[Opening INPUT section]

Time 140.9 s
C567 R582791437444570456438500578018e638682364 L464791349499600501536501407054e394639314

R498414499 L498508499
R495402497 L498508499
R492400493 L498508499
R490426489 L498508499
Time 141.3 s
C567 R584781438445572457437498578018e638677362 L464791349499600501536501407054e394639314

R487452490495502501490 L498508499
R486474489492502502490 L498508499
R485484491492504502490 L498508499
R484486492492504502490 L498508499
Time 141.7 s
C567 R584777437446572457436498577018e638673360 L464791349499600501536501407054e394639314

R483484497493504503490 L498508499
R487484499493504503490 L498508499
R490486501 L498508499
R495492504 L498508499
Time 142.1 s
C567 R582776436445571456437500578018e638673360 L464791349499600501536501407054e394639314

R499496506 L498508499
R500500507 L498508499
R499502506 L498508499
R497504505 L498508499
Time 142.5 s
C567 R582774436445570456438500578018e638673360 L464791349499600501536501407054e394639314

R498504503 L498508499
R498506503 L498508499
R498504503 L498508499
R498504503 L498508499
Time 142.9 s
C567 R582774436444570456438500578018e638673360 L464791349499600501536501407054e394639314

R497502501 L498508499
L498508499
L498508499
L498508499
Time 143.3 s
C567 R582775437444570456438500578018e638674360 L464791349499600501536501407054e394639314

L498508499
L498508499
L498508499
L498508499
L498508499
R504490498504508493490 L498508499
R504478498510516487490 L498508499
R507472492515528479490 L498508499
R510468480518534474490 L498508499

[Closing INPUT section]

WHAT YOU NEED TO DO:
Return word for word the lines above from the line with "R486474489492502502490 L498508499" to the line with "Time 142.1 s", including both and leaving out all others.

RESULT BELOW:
R486474489492502502490 L498508499
R485484491492504502490 L498508499
R484486492492504502490 L498508499
Time 141.7 s
C567 R584777437446572457436498577018e638673360 L464791349499600501536501407054e394639314

R483484497493504503490 L498508499
R487484499493504503490 L498508499
R490486501 L498508499
R495492504 L498508499
Time 142.1 s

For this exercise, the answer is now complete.